I watched as they lowered my other half into the ground. No tears sprung to my eyes, so bloodshot were they already. Not from crying, but from despair. A lump formed in my throat, but I forced it down. I hadn't cried before. I wouldn't cry now.

I had watched, disbelieving as they lowered the first of us to go. It hadn't been an open casket ceremony, because Ron's body was so grotesque. I remember the betrayal I felt when I had heard he was on the Dark Side. When he become a Death Eater. The whole family had refused to speak of him for two years. Two years, and then Mum read an article in the Daily Prophet. An article about him. We laughed for joy that day, knowing he hadn't betrayed us, that he hadn't really been a Death Eater. We laughed through our tears. Or rather, everyone else did. Fred and I had just laughed for joy. We knew he had found his purpose.

That was six months ago. It seems like a lifetime ago.

Then Bill went, only two weeks after Ron. It was by chance he died, one of Voldemort's random victims. The Unforgivable finished him off, singled out to make a crowd obey. At least he didn't suffer, not like Ron.

Fred and I, we didn't cry then either. Not that the tears didn't burn at the back of my eyes. It was at Bill's funeral that I first got hint of the horror to come, of the total destruction of our family. It was then that I began to feel despair.

It was fated to be, the next death. One couldn't be Minister of Magic during a time like this and not be on Voldemort's to do list. We knew it was inevitable, Percy knew it was inevitable. But when it came, no one was prepared. I remember picking through the ruins of Percy's flat, the Dark Mark floating in the sky above me. I remember seeing him, his cold white skin dead to the touch.

His ceremony was one of the state, but it didn't disguise what it was - a funeral. Even the bright sunlight seemed cold to me, even the wild flowers dotting the landscape were gray.

That was a month after Bill. Three of us dead within two months.

Six weeks later, Charlie was killed by dragon burn. That was closed casket too. The only consolation we felt in his death was that it hadn't been perpetrated by Voldemort.

Our family was falling apart, but only in numbers. Spiritually, we were closer than ever, Mum and Dad and Ginny and Fred and I. We were all that was left.

Ginny became an Auror, eager to avenge the deaths of her brothers. That was right after Charlie died. She didn't last very long. She was too weak, too despairing, too driven by vengeance. Heedless of the words of her superiors, the foolish girl attacked six known Death Eaters by herself one night. She killed five. The sixth blasted her to bits.

The largest part of her they could find, they sent to us. Her heel. That was it. Her casket is empty, because we cremated the heel and sprinkled the ashes on Hogwarts grounds. At this point, I was ready to cave in because of grief, but not once did a tear fall from my eye. Not once.

Dad went yet another three weeks after that, simply wasting away. Mum couldn't bear life without him, and simply ceased to live. Not suicide. Like her heart stopped beating when Dad died. They were buried next to each other on the same day.

It was just Fred and me left. Just the two of us! In a short five and a half months, our family had gone from complete to decimated. And not one of them had we gotten to say goodbye to.

So why should he have been any different?

And still I blame him for not taking me, or at least not writing a note, or something! But he just left me, sleeping fitfully, while he went out to seek revenge! He sought revenge and found death instead.

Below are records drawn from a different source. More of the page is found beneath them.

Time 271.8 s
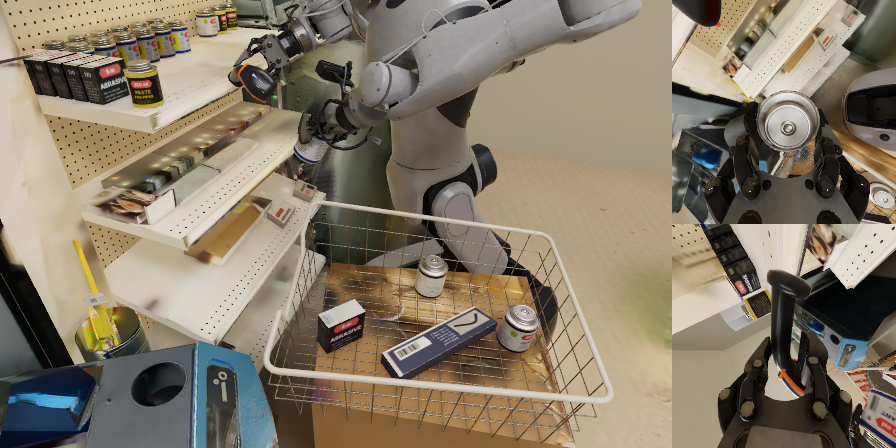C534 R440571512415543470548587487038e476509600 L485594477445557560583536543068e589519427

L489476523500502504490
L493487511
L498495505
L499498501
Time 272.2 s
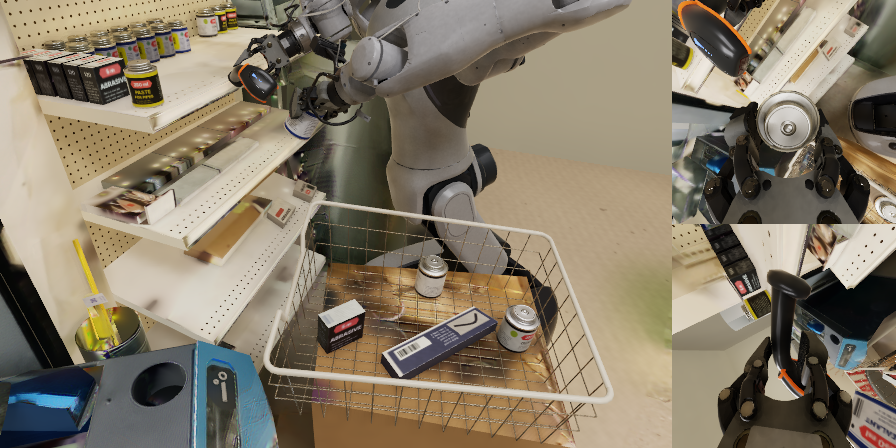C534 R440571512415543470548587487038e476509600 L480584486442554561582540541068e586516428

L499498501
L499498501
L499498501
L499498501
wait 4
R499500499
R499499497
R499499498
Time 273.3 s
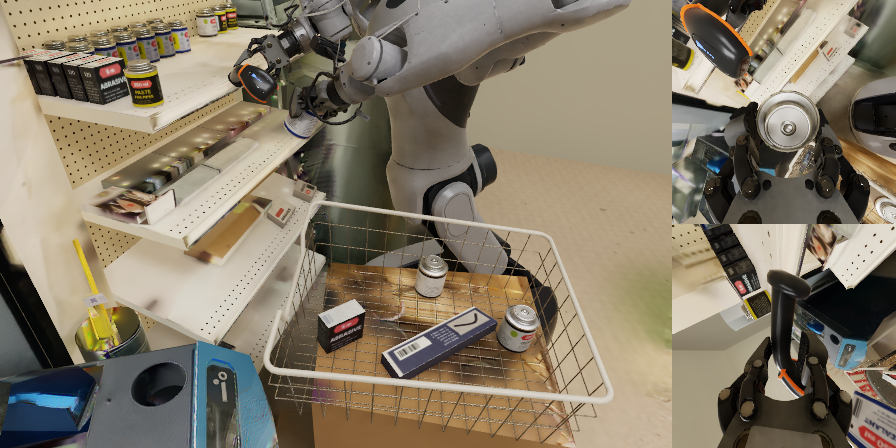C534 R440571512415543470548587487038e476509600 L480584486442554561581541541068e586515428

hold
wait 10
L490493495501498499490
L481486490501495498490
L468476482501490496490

I stare down at his face. It holds the last expression he had in life. Despair. A mirror image to the one my face holds now. I was him, he was me, how could he do this to me? The bond we shared was one of more than love, it was of unity, of being one! And now it was gone. I would never be complete again.

I turned away as they began shoveling dirt onto the now closed casket. Someone offered me a shovel - I refused it. The rain began to fall, a dismal mid winter drizzle, chilling the skin. I didn't feel it. Now, now that the rain could hide my tears, now I could cry. I do so, all the tears from the past six months coursing down my cheeks, running through the stubble on my chin.

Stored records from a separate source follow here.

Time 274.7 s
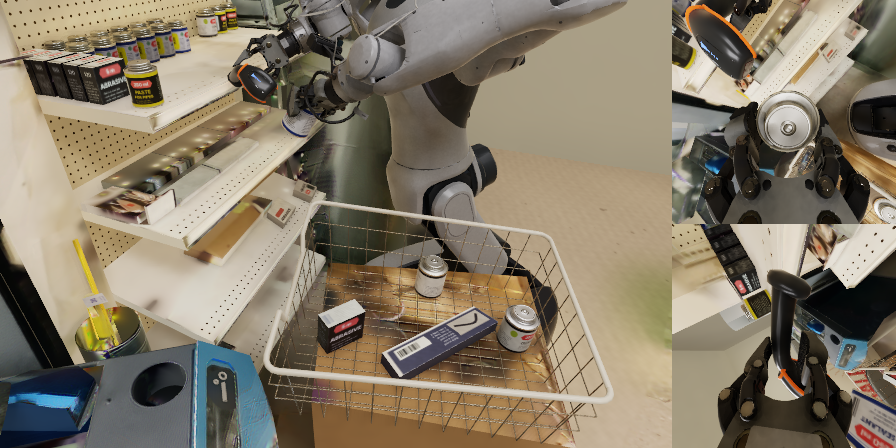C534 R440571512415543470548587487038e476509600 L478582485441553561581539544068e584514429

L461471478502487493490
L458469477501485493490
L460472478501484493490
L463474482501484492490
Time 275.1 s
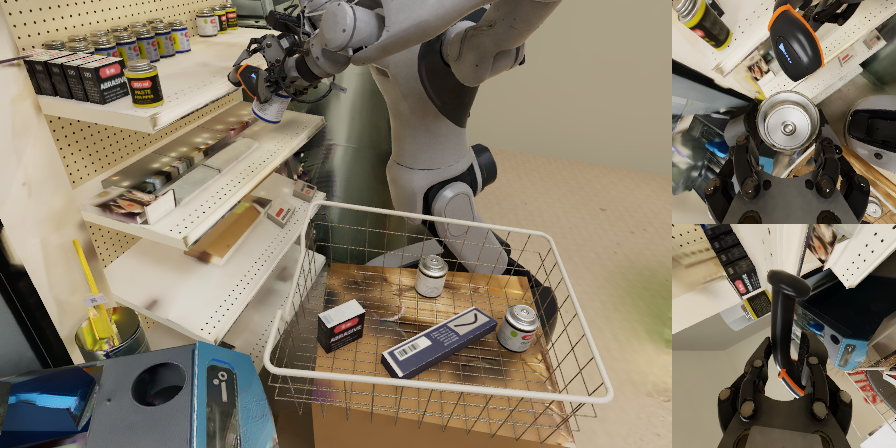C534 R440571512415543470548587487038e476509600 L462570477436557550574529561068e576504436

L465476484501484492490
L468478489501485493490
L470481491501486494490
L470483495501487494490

I walked aimlessly, blinded by my tears. Refusing help from strangers and friends alike, my wandering finally turned purposeful, as I realized where I wanted to be. Home, the Burrow, not the flat Fred and I had occupied since graduating. Home. It would never really be home, again, not without the hustle and bustle of nine people, but it was as close as I could get.

Without him, I was nothing, I was a shadow of my former self. I had no will to live left in me, no desire to succeed at something. Death. The word sounded sweet now, where it had sounded bitter before his death, something I had tasted too much of. I now knew I had not truly tasted it until now. I was the last Weasley, the only one in all the world. There was nothing to keep me here, nothing to keep me in the land of the living.

I was slumped beneath the willow tree in our backyard when day broke, the butterflies licking the dew from my lifeless eyelashes.